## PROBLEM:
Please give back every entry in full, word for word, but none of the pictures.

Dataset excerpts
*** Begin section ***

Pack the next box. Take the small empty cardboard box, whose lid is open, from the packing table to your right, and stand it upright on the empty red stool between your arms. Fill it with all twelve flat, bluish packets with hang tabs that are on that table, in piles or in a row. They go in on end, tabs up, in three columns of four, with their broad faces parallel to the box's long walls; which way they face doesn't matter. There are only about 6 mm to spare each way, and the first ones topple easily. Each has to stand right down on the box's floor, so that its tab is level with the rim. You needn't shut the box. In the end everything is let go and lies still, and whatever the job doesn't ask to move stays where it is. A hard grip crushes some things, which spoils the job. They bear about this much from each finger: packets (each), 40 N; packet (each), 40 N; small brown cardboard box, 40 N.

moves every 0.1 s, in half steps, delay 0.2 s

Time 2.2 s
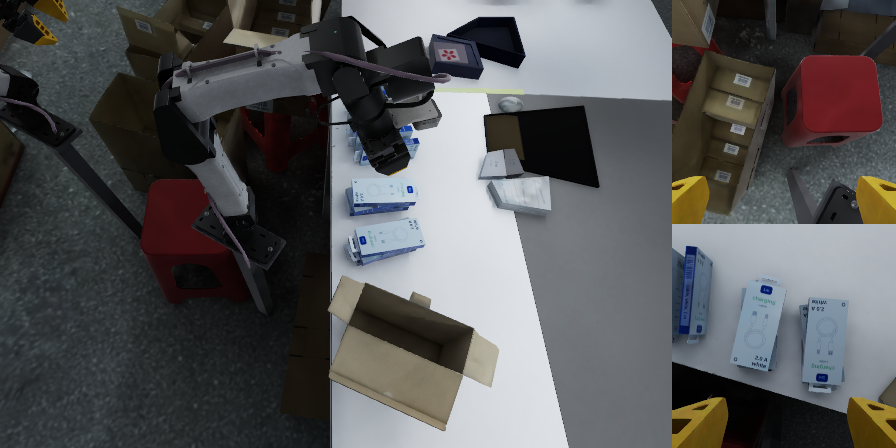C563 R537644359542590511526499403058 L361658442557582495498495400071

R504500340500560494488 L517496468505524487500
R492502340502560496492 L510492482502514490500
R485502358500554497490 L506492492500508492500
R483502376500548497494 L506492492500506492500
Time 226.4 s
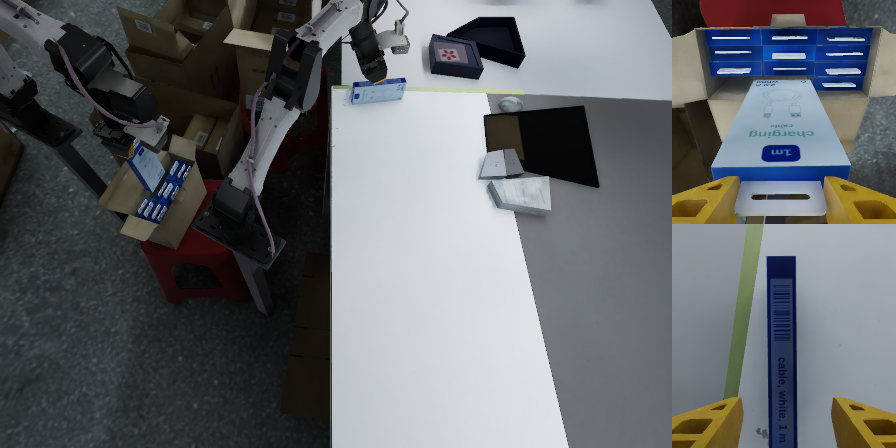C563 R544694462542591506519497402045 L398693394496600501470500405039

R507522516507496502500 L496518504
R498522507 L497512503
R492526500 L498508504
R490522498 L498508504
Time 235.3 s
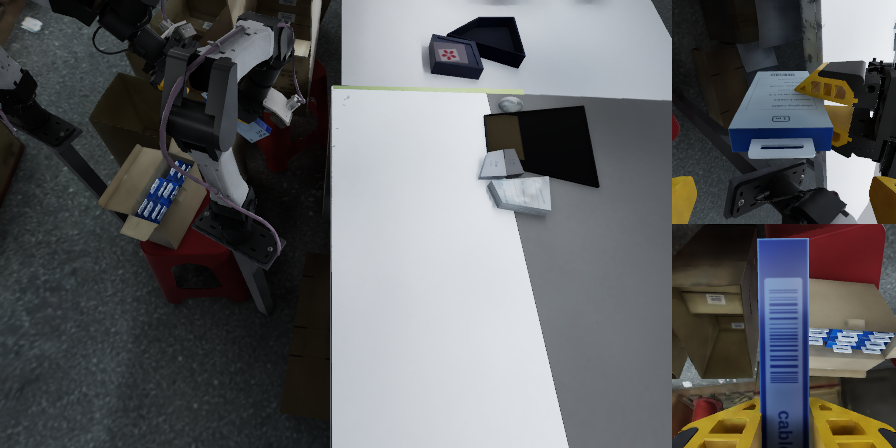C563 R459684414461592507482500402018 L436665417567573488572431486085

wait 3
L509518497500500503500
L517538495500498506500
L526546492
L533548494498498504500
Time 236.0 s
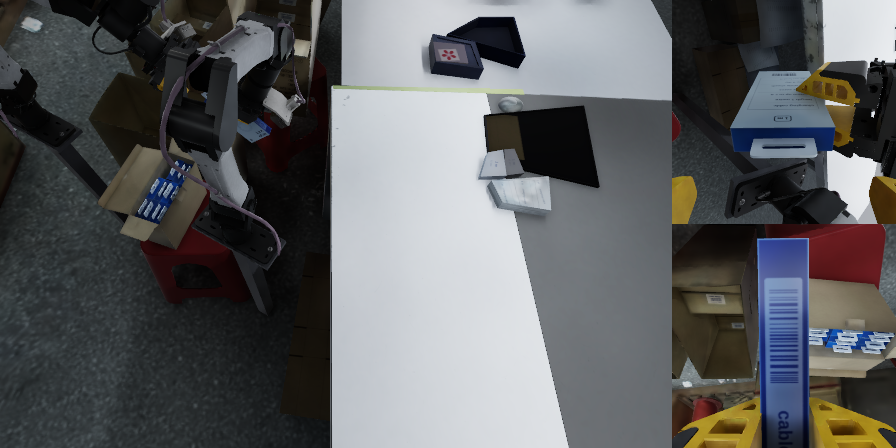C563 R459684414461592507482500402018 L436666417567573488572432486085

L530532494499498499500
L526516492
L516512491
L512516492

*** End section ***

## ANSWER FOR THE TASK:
Pack the next box. Take the small empty cardboard box, whose lid is open, from the packing table to your right, and stand it upright on the empty red stool between your arms. Fill it with all twelve flat, bluish packets with hang tabs that are on that table, in piles or in a row. They go in on end, tabs up, in three columns of four, with their broad faces parallel to the box's long walls; which way they face doesn't matter. There are only about 6 mm to spare each way, and the first ones topple easily. Each has to stand right down on the box's floor, so that its tab is level with the rim. You needn't shut the box. In the end everything is let go and lies still, and whatever the job doesn't ask to move stays where it is. A hard grip crushes some things, which spoils the job. They bear about this much from each finger: packets (each), 40 N; packet (each), 40 N; small brown cardboard box, 40 N.

moves every 0.1 s, in half steps, delay 0.2 s

Time 2.2 s
C563 R537644359542590511526499403058 L361658442557582495498495400071

R504500340500560494488 L517496468505524487500
R492502340502560496492 L510492482502514490500
R485502358500554497490 L506492492500508492500
R483502376500548497494 L506492492500506492500
Time 226.4 s
C563 R544694462542591506519497402045 L398693394496600501470500405039

R507522516507496502500 L496518504
R498522507 L497512503
R492526500 L498508504
R490522498 L498508504
Time 235.3 s
C563 R459684414461592507482500402018 L436665417567573488572431486085

wait 3
L509518497500500503500
L517538495500498506500
L526546492
L533548494498498504500
Time 236.0 s
C563 R459684414461592507482500402018 L436666417567573488572432486085

L530532494499498499500
L526516492
L516512491
L512516492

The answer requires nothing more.